**Abstracts**

** **

**Symbolic dynamics of the tent map (Chris
Good)**

We consider a tent map to be an inverted modulus map, $t(x)=
-|x-c|+1$. The dynamical behaviour of points in $[0,1]$ under $t$ is sensitive to
the value of $c$. One way to study the dynamics is symbolically: there is a
$1-1$ correspondence between the points of the unit interval and their
itineraries, where the itinerary of $x$ is the sequence whose $n^{th}$ element
is $0$ is $t^n(x)<c$ and $1$ if $t^n(x)>c$.

We will discuss the symbolic dynamics of the tent map and show how we have used
the analysis of the itinerary of $t(c)$ to prove some new results about tent
maps.

**Digital Jordan curves (Josef Slapal)**

We introduce and study a new topology on the digital plane Z^2. As a criterion of convenience for applications in digital topology, we prove an analogue of the Jordan curve theorem for the topology introduced. The new topology is discussed in relation to the two classical topologies used in digital topology, namely the Khalimsky and Marcus topologies, and its advantages over them are shown. We also investigate another convenient topology on Z^2 which is obtained as a quotient topology of the topology studied.

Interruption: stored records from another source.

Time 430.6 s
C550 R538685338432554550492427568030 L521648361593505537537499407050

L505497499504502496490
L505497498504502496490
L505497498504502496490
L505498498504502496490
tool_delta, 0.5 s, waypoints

**Construction of two-point sets (Ben Chad)**

A subset of the plane is said to be a two-point set iff it meets every line in exactly two points. We will discuss how to construct two-point sets with various analytic and topological properties, in particular, showing that they can be invariant under rotations.

**The use of convergence spaces in topology
(Rolf Suabedissen)**

Since the very beginnings of general topology, the search
was on for the "right" concepts. Usually this only examined slightly
different definitions of properties (e.g. there are a large number of
compactness type properties) but in the 1970s a thorough categorical study of
topologies and topology like structures was undertaken. As a result various
alternative topological categories were invented to address the perceived shortcomings
of topological spaces. As so often, the new concepts never really caught on and
sank into oblivion.

In this talk I will try to make a case of why some of these categories can be
very useful for a topologist and deserve more attention. I will focus on
convergence spaces and illustrate their use by examples from my own research.

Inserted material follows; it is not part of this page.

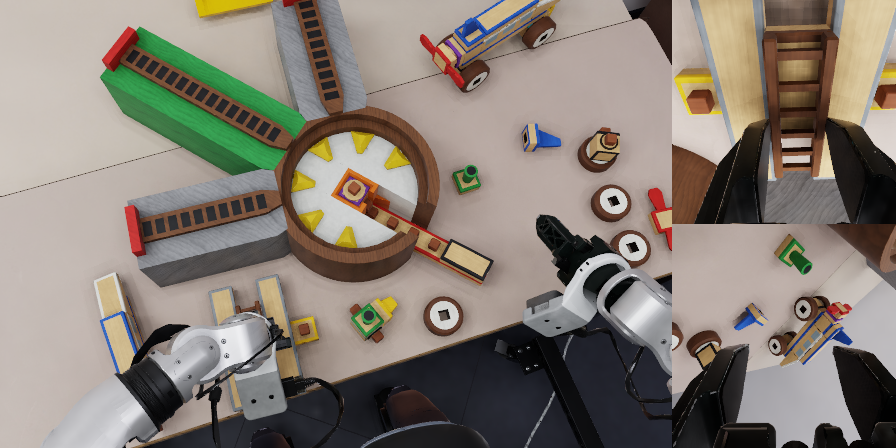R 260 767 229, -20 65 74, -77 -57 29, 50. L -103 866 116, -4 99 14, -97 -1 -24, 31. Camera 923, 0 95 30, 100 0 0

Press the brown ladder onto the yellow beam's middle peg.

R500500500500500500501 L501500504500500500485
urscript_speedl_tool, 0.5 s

Note that this talk is not a presentation of research but rather an expository
talk which strays from the narrow mathematical perspective into more
philosophical areas.

**Kolmogorov spaces and Hilbert's 13th
problem (Andrew Marsh)**

In the 13th problem of his celebrated list of 23 problems Hilbert asks whether it is possible to construct a solution to the general seventh degree equation x^7+ax^3+bx^2+cx+1=0 using a finite number of two variable functions. This problem was solved in the late 1950's by Arnold and Kolmogorov who showed that any continuous function from I^n to I can be decomposed as a composition of functions of two variables.

In this talk we will discuss these results of Arnold and Kolmogorov and define the Kolmogorov property for an arbitrary topological space. Some very recent work of the speaker and Paul Gartside on the Kolmogorov property will be presented.

** **

**Close to normality: examples towards a
theory? (Brian McMaster)**

The Sorgenfrey plane and spaces resembling it provide an
informative source of objects that fail to be normal but by fairly narrow
margins. We [Chris Calder and BMcM] have been examining how narrow some of
these failures are, and trying to identify what key features such spaces
possess that contribute to the margins' widths. This talk will be a partial
overview of work in progress